Opinions

Anchorage mental patients flown to Fairbanks, Juneau due to doctor shortage

Since mid-October, 40 involuntarily detained, acutely mentally ill patients were transferred to Fairbanks or Juneau, mostly on commercial airliners, because the Alaska Psychiatric Institute in Anchorage didn't have enough doctors to evaluate them.

API's psychiatric staff is down from 10 to 5, said CEO Melissa Ring, short two psychiatrists and three psychiatric health practitioners who can prescribe drugs. Unable to hire even temporary doctors, in November she closed one of two large units used for the 72-hour detention and evaluation of patients, removing use of 24 beds from the 80-bed state mental hospital.

Since then, with API frequently full, many patients ruled gravely disabled or likely to cause serious harm to themselves or others have been held in hospital beds waiting for a turn at API, or have been flown to Fairbanks or Juneau. Of the 40 transferred, 15 were coming from other places lacking an evaluation facility, and so would have been traveling anyway.
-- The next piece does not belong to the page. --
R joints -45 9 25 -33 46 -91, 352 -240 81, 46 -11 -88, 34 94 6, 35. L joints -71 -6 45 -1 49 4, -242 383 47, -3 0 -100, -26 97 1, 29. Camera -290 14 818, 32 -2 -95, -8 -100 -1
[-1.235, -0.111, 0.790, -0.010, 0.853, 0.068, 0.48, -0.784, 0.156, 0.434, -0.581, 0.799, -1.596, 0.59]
Asked if moving patients around the state could pose a public safety risk, Ring said, "Yes, there could be concerns about that." But she said doctors work to choose patients for transport most likely to do well on a flight. A transport contractor sends an escort with each transferred patient and hospitals may also medicate patients before they fly.

Ring hopes to have API's closed Katmai Unit operating by the end of the month when new doctors and practitioners are on staff. But to make those hires, she may need the ability to offer higher salaries.

On Tuesday, Ring met with state officials, including Commissioner of Health and Social Services Valerie Davidson, and private hospital leaders, to discuss a new salary schedule. On the same day, Gov. Bill Walker announced a state hiring freeze for noncritical workers to address Alaska's massive budget deficit. Ring said Walker's order would not affect API's situation.

Ring would not disclose the current salary of doctors at API, as each is negotiated separately. She hopes to increase salaries and place them on a standard scale. She said transferring patients around the state is expensive, but could not give figures.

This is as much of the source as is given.